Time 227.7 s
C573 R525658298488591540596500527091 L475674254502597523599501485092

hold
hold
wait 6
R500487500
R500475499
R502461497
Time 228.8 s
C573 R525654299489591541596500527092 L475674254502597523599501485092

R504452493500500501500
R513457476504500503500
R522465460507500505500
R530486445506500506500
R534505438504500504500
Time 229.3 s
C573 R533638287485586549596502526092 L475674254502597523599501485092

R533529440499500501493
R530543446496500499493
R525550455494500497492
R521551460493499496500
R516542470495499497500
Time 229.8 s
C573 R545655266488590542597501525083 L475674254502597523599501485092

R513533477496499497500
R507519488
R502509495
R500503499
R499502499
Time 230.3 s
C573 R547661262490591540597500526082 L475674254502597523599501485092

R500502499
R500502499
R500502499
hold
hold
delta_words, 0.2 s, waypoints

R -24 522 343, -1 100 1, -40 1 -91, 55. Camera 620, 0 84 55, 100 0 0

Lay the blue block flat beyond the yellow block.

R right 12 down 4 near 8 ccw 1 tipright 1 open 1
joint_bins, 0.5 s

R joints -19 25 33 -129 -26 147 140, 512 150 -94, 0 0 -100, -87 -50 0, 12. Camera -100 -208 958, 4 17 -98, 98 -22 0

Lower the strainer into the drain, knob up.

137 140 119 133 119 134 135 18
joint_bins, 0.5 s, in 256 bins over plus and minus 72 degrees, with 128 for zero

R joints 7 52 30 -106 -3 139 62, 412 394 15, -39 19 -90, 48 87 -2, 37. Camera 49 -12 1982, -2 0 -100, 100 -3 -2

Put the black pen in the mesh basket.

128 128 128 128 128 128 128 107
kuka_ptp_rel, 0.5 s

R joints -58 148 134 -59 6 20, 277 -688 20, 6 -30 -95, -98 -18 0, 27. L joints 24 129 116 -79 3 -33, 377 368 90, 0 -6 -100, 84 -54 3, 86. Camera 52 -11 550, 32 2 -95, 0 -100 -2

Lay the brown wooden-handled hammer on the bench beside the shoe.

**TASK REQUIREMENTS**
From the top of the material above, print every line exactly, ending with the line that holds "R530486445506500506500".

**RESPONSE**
Time 227.7 s
C573 R525658298488591540596500527091 L475674254502597523599501485092

hold
hold
wait 6
R500487500
R500475499
R502461497
Time 228.8 s
C573 R525654299489591541596500527092 L475674254502597523599501485092

R504452493500500501500
R513457476504500503500
R522465460507500505500
R530486445506500506500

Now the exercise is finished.